In order to improve functionality in next-generation devices, smart audio devices need to do more than just listen. Users are coming to expect an experience where smart hubs and voice assistants understand far more than just simple voice commands. Devices are expected to pair these commands with other environmental and user data for context, whether it’s background noises or the user’s favorite album on Spotify, and in a split second accurately interpret and execute the command with respect to the user’s context.
This data can only be gathered if smart devices have contextual awareness.

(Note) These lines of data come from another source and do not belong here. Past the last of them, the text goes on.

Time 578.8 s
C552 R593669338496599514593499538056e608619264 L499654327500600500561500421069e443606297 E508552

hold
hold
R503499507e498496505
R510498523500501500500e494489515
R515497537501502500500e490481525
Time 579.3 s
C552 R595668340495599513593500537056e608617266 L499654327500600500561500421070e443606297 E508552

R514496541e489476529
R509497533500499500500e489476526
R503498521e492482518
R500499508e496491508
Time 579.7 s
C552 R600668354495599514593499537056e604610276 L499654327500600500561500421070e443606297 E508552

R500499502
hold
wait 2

What is Contextual Awareness?
When a device is context-aware, that means that it incorporates user-specific information, such as location, preferences and data gathered from various sensors, to better understand what the user is asking for. Based on that understanding, and with all of that situational and user preference context in hand, the device can then execute its functions in response to a certain command or prompt. Without context awareness, it’s difficult for smart audio devices such as hearables and voice assistants to accurately deliver the ideal user experience.
Always-listening devices use signal processing technology coupled with machine learning to make sense of natural sounds, everyday noises, a user’s voice and so much more. To do this, devices need to be able to detect what are referred to as “acoustic scenes” and “acoustic events”.

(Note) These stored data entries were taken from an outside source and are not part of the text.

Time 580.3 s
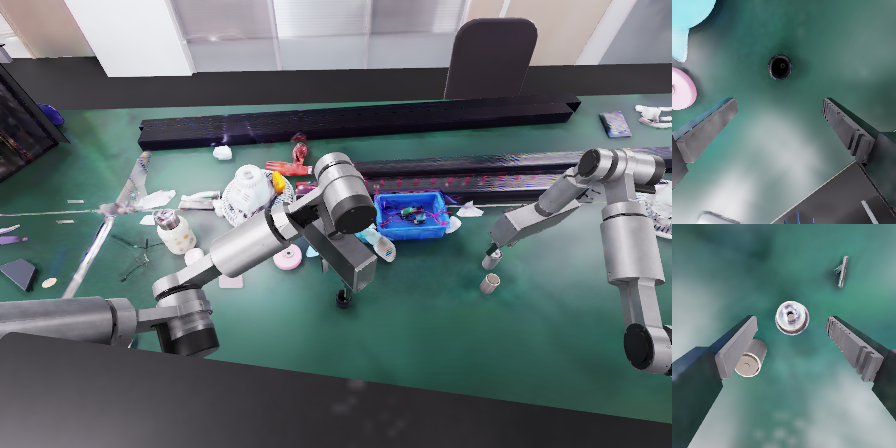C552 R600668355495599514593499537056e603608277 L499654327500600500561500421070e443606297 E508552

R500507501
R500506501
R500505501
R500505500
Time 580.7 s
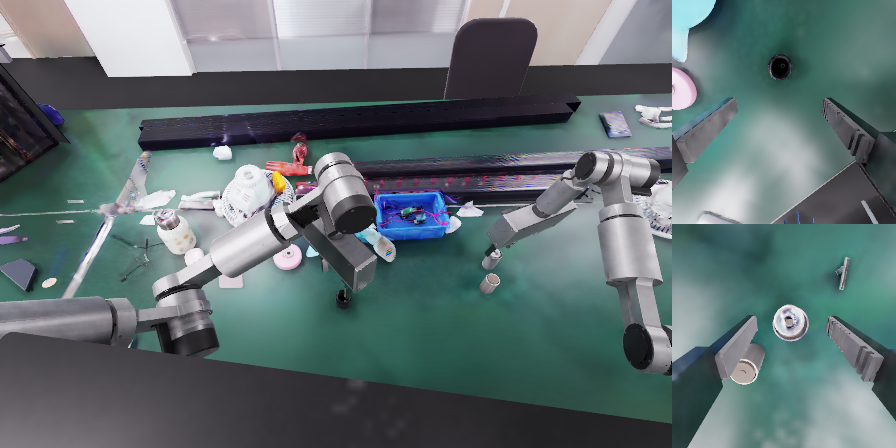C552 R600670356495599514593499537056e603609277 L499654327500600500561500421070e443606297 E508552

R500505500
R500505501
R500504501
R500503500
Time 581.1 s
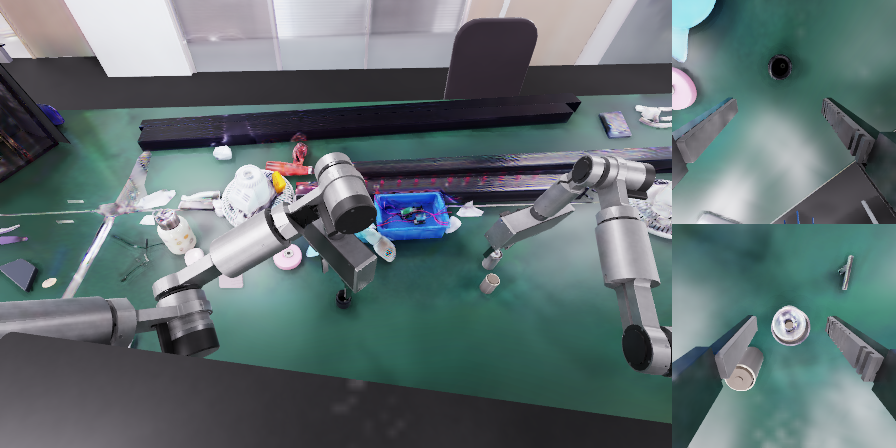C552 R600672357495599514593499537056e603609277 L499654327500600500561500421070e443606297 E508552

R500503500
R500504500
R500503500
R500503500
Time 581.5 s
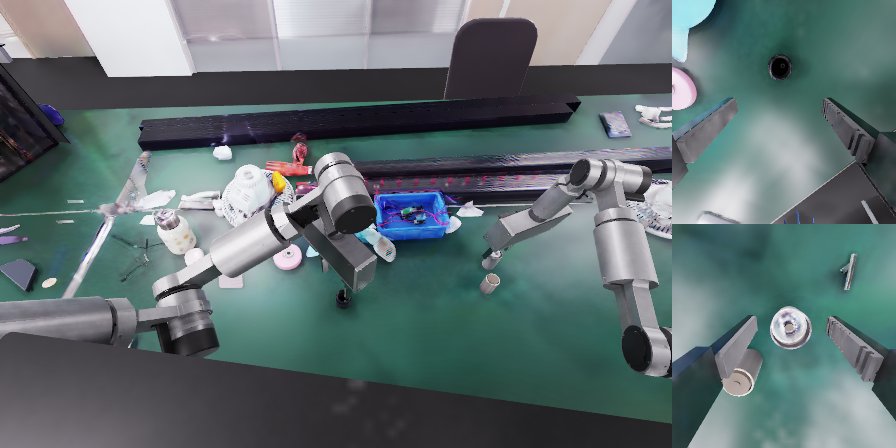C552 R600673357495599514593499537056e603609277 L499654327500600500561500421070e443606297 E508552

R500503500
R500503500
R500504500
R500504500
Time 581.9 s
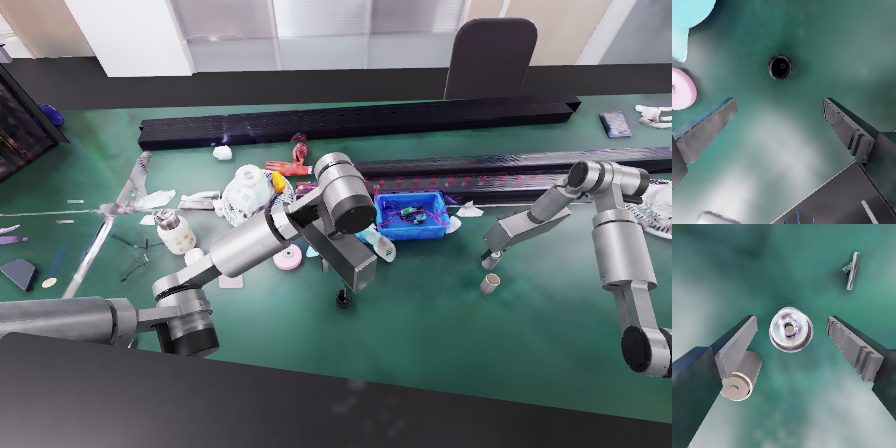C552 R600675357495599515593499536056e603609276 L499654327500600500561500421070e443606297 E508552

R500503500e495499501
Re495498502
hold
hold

A scene may be a busy cafe at brunch time, a quiet library or a city bus terminal during the morning commute. Events are the specific sounds that are heard in any scene: a car honk, the clattering of dishes or a child laughing. Machine listening should also be able to classify music and voices, such as by the language someone is speaking, their gender or approximate age, the genre of music they’re playing or even the specific artist singing a track.
One study found that adding context-aware sound event recognition to home service robots improved the robots’ effectiveness and accuracy while monitoring elderly people living alone. Contextual awareness opens the door for devices to classify certain acoustic events as “alerts”, meaning that there are real, life-saving benefits that this technology can offer for the health and wellness field. If a device identifies a glass breaking sound or a smoke alarm sound, it can automatically call the relevant emergency services to respond.
Contextual Awareness in Voice Assistants
Voice assistants are one specific application that can benefit greatly from context awareness. Currently, this feature is not integrated in most voice assistants, although Amazon Alexa now uses context awareness in its new Guard feature to improve home security.
For most voice assistants, though, a lack of contextual awareness leads to limits in functionality, user experience and even safety. For example, without context awareness, it’s challenging for a voice assistant to recognize sounds, such as alarms, and react accordingly.
On the flip side, a feature like Alexa Guard works because it gathers context from multiple sensors and sources to figure out when users are home or away, and when it needs to send out a Smart Alert (such as when it picks up the sound of glass breaking or a smoke alarm going off). When a user says, “I’m leaving,” Alexa uses this context to activate the alarm-listening feature, and then uses built-in audio analytics to actually identify the sounds of a smoke alarm, a carbon monoxide alarm and breaking glass.
Similar audio analytics can be used in a host of other applications to filter out false alarms, shorten response times for security officers and first responders and improve safety and security overall. This technology can complement on-site staff and video surveillance systems to provide even more protection in smart cities and educational facilities.
Sensor Fusion as a Contextual Awareness Solution
The answer to the context awareness problem in smart audio and voice assistants is through sensor fusion, or sensor processing.
Data from multiple sensors such as microphones and accelerometers can be blended together to give the device the appropriate context needed for machine listening, precise audio classification and sound event recognition.
This process happens very quickly, in real time, and helps account for errors or biases in each individual sensor, without requiring constant (and costly) calibration. It can combine a user’s personal data with the audio data that is gathered from a voice command to give better context, and elicit a more accurate response from the voice assistant.
There are obvious security concerns with the use of personal data. However, sensor processing can also help improve security with local processing of the data, so that it never has to be transmitted or stored off the device, where it’s more vulnerable.
While contextual awareness will undoubtedly help improve device function, accuracy and user experience, we’re working hard to unlock other opportunities with this technology as well. It has big implications for monetization: voice assistants could serve an ad based on a voice search and the user’s prior shopping behaviors, for example. When used in a business sense, it may also improve team productivity and workplace efficiency with personalized interfaces for users.
CEVA’s own SenslinQ integrated hardware and software platform aggregates motion sensors, sound and connectivity technologies to create contextual awareness for IoT devices. The platform processes data from multiple sensors inside a device, such as microphones, radars, inertial measurement units (IMUs), environmental sensors and time of flight (ToF) sensors. Then, it filters this data and performs front-end signal processing, and applies advanced algorithms to create “context enablers”. These include activity classification, voice and sound detection and presence and proximity detection.
A platform like SenslinQ is an important piece in the development of many contextually aware devices, including smartphones, laptops, AR/VR headsets, hearables and wearables, along with voice assistants. It centralizes the workload for sensor processing and then fuses context enablers, either on-device or wirelessly, to help devices understand and adapt to the surrounding environment.